OxiClean "starts to work before your eyes," reads the bottle. It's true! When I sprayed it on my blood stain, the formula's hydrogen peroxide fizzed away—giving the impression that serious stain eradication was in progress. As it bubbled, I imagined the peroxide erasing the blood away, but in fact, it barely eliminated it (earning only 1 point).
Ease of use: 2
Spray 'n Wash, $3.49
Claims to clean: "Greasy foods, grass, tomato sauce and a wide variety of others."
Spray 'n Wash was the stain remover of my childhood. I can recall my mom drawing it like a gun from a holster against the multifarious messes I'd make on my clothing. Its packaging declares Spray 'n Wash has "powerful stain fighting ingredients that penetrate, loosen, and eliminate the toughest stains." It earned 3 points for nearly removing the barbecue sauce, and also a 2 for ease of use. What's easier than spraying and washing?
Ease of use: 2
Claims to clean: A call to Shout's 800 number (800-991-7468) revealed that while Shout Wipes and the Shout trigger bottle do have slightly different ingredients (both are detergents) and are designed to be used differently, they are intended to be effective on the same stains.

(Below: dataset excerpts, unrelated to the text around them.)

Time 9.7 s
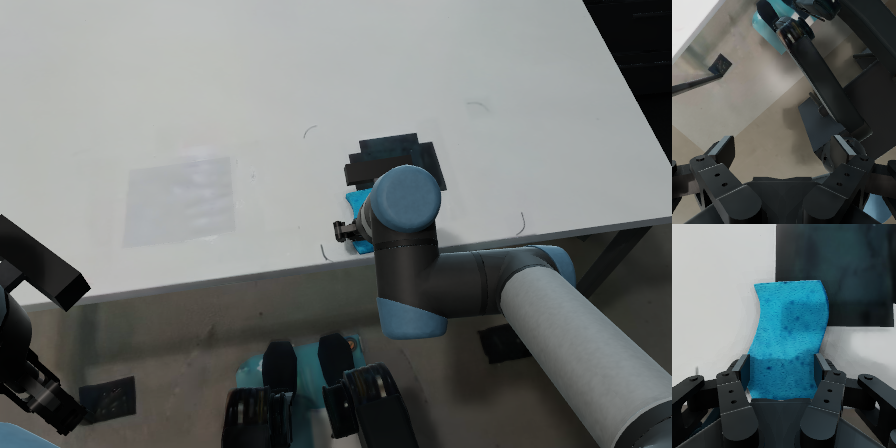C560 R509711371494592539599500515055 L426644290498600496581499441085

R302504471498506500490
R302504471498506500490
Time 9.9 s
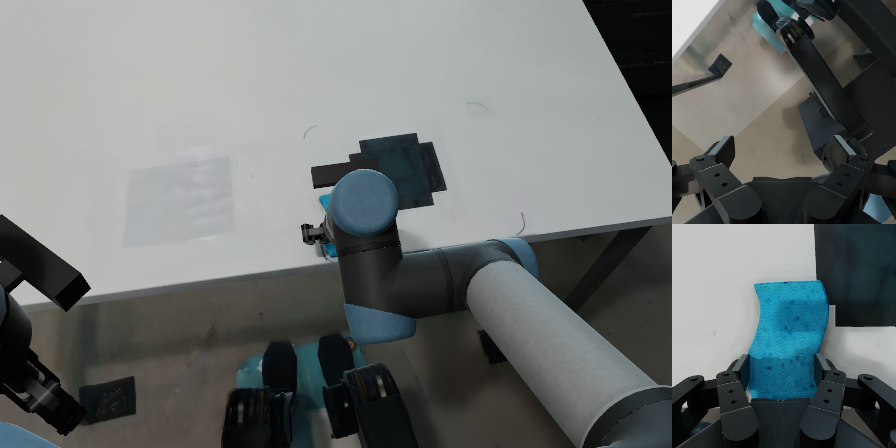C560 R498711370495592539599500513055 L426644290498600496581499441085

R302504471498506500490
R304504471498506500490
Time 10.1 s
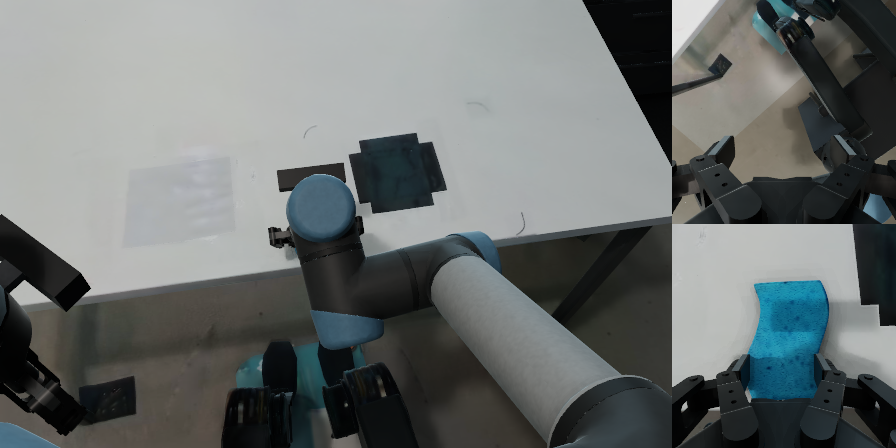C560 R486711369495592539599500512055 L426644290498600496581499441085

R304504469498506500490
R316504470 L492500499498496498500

The No. 1 stain remover (according to AC Nielsen data), Shout claims that its "triple acting formula clings, penetrates, lifts stains away!" The product does have my favorite absurd instruction on the back of the bottle, which reads, "1. Do not operate when tip is in OFF position." The test results? The blood was partially removed (2 points) and the barbecue sauce was nearly eliminated (4 points), for an overall score of 13.
Ease of use: 2
Claims to clean: "Ground-In Dirt, Collar Grime, Grease, Makeup, Tomato Sauce, Cooking Oils, Lipstick, Fruit Juices, Chocolate, Food, Baby Formula, Salad Dressing, Ketchup, Dirty Motor Oil."

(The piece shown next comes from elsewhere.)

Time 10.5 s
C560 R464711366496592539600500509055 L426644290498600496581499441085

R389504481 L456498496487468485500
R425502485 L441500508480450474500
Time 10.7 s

Before launching my experiments, I asked Nancy Steiner—a Los Angeles-based costume designer who has worked on films such as Year of the Dog, Little Miss Sunshine, and Lost in Translation, and frequently finds herself on emergency stain-removal duty for careless actors—for her stain combatant of choice. "Zout is the best thing for me—hands down," she told me. "That's the one that gets everything out." She clearly knows what she's talking about: Though it had much of the same difficulty as the other products with the mustard, lipstick, and coffee, Zout totally took care of the salad dressing and the barbecue sauce, and rendered the blood stain nearly imperceptible (4 points).
Ease of use: 2
Did I find the catchall cleaning solution to my problems? Have I found salvation from slovenliness? Not really. Maybe I need to join the Queen of Clean's Priority Club after all. Until then, I'll stick with Zout.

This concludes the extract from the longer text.